Background information
- Origin: San Francisco Bay Area
- Genres: Rock
- Years active: 2018–2025
- Label: Third Man
- Past members: Bob Weir; Don Was; Jay Lane; Jeff Chimenti;
- Website: bobweir.net

= Wolf Bros =

Rock band (2018–2025)

Wolf Bros – also known as Bob Weir & Wolf Bros or Bobby Weir & Wolf Bros – was a rock band led by former Grateful Dead guitarist and singer Bob Weir. The band played some Grateful Dead songs along with other roots rock music.

== History ==
Wolf Bros formed in 2018 as a trio, with Bob Weir on guitar and vocals, Don Was on double bass, and Jay Lane on drums. Billed as Bob Weir & Wolf Bros, they toured the U.S. with 19 concerts in the fall of that year. In the spring of 2019, they played another concert tour with 20 more shows. In the spring of 2020, the band began a 22-date tour, which was cancelled partway through due to the COVID-19 pandemic.
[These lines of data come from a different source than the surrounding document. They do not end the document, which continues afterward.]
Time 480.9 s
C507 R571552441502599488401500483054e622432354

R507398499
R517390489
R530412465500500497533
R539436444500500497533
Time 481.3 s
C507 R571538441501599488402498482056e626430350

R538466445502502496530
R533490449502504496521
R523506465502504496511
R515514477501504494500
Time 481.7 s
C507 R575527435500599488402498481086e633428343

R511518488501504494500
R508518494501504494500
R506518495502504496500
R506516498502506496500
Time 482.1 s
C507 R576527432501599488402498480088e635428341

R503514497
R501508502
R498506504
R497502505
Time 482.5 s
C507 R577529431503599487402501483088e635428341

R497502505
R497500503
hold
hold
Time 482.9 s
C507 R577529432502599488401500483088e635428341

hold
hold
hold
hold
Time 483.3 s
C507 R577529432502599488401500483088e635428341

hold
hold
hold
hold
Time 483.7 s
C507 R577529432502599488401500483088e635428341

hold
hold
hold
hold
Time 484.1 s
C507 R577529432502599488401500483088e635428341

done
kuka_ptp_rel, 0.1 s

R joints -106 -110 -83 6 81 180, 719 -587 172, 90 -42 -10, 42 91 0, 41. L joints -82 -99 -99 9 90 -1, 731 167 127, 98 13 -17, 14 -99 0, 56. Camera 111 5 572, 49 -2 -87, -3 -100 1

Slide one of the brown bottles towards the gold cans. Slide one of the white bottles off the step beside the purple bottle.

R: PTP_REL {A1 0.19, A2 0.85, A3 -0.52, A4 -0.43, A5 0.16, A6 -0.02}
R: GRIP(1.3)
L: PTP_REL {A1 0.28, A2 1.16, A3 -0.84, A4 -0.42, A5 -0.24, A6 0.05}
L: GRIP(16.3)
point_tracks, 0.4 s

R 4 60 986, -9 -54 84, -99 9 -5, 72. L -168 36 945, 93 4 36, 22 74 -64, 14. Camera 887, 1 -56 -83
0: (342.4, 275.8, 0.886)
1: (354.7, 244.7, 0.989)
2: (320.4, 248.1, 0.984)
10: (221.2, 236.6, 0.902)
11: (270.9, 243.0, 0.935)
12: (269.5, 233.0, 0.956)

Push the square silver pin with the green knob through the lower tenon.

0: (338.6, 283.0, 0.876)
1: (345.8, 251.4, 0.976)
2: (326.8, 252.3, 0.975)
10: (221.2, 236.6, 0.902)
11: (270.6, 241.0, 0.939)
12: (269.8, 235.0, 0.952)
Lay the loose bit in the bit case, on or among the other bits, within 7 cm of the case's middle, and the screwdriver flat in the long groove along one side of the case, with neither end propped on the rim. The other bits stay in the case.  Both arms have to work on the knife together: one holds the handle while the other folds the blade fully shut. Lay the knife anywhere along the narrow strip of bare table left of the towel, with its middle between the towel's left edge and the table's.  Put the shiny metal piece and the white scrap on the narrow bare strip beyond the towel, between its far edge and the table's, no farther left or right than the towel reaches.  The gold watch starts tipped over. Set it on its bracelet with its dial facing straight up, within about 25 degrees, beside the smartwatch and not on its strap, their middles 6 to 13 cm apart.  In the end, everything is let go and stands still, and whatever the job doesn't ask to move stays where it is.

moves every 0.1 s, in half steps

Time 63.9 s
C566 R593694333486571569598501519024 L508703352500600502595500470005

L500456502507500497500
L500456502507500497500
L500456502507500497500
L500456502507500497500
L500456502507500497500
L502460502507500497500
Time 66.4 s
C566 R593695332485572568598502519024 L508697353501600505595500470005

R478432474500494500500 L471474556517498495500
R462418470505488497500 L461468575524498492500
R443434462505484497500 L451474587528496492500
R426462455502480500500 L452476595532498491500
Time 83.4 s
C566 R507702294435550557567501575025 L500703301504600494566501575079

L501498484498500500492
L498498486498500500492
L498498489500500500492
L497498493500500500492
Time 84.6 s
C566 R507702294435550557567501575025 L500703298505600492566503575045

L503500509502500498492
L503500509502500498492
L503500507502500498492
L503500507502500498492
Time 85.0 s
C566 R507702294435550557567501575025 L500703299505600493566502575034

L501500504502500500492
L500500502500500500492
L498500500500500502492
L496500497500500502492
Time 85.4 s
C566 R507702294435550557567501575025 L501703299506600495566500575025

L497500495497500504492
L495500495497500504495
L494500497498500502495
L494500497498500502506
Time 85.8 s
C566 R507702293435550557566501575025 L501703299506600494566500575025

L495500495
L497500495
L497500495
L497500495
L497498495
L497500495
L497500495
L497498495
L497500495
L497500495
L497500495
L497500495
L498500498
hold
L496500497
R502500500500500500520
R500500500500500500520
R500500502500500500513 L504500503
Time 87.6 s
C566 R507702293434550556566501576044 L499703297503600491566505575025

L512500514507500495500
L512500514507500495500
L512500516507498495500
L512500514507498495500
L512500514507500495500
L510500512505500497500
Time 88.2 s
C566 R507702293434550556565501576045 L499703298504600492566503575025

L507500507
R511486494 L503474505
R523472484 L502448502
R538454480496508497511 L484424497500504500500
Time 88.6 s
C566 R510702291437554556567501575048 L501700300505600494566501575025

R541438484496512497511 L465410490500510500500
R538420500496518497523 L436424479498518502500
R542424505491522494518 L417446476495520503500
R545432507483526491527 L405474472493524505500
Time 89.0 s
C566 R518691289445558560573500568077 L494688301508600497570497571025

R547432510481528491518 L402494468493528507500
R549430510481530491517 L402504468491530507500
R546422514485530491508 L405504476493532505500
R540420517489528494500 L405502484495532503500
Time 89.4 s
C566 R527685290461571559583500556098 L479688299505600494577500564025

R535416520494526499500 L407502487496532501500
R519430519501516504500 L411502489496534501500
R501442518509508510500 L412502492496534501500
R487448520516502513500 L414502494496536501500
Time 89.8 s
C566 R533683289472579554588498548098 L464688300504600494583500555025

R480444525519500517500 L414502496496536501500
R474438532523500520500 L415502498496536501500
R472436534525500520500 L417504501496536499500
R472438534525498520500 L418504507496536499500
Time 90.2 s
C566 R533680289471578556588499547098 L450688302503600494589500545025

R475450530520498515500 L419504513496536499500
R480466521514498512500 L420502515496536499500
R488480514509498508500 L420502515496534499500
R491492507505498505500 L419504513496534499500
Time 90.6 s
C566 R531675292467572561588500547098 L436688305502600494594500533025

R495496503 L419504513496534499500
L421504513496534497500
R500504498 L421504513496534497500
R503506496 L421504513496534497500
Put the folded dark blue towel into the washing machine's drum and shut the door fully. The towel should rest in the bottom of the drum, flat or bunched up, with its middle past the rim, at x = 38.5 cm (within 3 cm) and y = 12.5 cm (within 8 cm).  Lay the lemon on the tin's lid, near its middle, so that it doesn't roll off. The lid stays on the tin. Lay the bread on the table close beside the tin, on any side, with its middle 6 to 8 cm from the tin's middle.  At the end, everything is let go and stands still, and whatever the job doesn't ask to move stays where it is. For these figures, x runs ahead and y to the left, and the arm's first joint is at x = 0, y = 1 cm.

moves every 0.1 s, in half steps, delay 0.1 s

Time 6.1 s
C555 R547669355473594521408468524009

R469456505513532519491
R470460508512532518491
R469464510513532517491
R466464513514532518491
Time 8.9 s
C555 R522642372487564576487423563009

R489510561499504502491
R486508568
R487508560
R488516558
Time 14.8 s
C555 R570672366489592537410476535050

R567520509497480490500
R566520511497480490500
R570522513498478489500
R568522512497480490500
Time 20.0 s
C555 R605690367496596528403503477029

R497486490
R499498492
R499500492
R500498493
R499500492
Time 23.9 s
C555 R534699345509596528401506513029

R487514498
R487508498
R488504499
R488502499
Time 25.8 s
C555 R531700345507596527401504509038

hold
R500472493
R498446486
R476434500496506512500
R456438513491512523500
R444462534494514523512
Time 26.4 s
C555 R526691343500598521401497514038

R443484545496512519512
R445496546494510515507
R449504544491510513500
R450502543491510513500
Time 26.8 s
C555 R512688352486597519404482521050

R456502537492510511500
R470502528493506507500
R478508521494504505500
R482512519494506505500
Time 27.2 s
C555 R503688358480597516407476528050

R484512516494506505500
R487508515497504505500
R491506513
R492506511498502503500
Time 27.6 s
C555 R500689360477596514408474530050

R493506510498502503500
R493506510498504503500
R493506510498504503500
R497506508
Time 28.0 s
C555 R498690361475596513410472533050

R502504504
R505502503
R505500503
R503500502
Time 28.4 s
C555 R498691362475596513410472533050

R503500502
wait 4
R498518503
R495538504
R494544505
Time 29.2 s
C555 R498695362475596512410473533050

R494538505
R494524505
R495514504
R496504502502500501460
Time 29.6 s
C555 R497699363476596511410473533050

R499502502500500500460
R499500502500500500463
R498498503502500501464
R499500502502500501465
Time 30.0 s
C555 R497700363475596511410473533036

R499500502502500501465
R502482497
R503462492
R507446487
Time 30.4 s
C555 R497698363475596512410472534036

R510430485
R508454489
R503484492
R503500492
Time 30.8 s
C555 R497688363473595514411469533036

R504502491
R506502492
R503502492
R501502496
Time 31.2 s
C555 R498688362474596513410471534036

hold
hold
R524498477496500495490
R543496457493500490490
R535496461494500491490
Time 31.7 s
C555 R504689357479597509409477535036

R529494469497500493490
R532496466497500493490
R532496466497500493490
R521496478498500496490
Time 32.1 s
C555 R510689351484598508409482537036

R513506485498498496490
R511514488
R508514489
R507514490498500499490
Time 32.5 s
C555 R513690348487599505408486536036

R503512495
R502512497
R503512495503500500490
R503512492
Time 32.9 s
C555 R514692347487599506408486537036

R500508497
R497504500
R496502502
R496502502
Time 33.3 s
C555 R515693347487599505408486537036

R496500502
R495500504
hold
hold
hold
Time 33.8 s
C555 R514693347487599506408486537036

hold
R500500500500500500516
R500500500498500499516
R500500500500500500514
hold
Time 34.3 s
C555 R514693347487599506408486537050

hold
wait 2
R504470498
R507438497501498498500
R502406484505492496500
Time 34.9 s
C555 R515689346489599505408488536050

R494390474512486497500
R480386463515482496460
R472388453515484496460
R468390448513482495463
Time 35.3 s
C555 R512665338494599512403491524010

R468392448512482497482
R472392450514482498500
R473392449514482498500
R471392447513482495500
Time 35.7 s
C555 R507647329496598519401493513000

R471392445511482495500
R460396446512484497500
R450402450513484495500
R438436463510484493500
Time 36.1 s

On New Year's Eve 2020, Bob Weir & Wolf Bros, with Jeff Chimenti on keyboards and Greg Leisz on pedal steel guitar, livestreamed a concert from TRI Studios. The band played several more shows at TRI Studios in the spring of 2021, with an expanded lineup including Chimenti, Leisz, and a horn and string section called the Wolfpack, with Brian Switzer on trumpet, Adam Theis on tenor trombone, Sheldon Brown on tenor and alto saxophone, clarinet, bass clarinet, flute and bass flute, Mads Tolling on violin, and Alex Kelly on cello.

In June 2021, the band, now billed as Bobby Weir & Wolf Bros, performed four concerts in Colorado, and in July they played one show in California.

On February 18, 2022, the band released an album of recordings from the June 2021 concerts titled Live in Colorado, on CD, vinyl, and digital formats.

Bobby Weir & Wolf Bros, accompanied by the Wolfpack, played a spring 2022 concert tour with a lineup including Barry Sless on pedal steel guitar.

The band played a fall 2022 concert tour of 21 shows in 13 cities, with the quartet again accompanied by Barry Sless and the Wolfpack.

A second album of recordings from the June 2021 concerts, Live in Colorado Vol. 2, was released on October 7, 2022.

Bobby Weir & Wolf Bros, along with Barry Sless and the Wolfpack, toured the U.S. in February and March 2023.

Wolf Bros performed a number of concerts in 2023, 2024, and 2025.

Bob Weir died in January 2026.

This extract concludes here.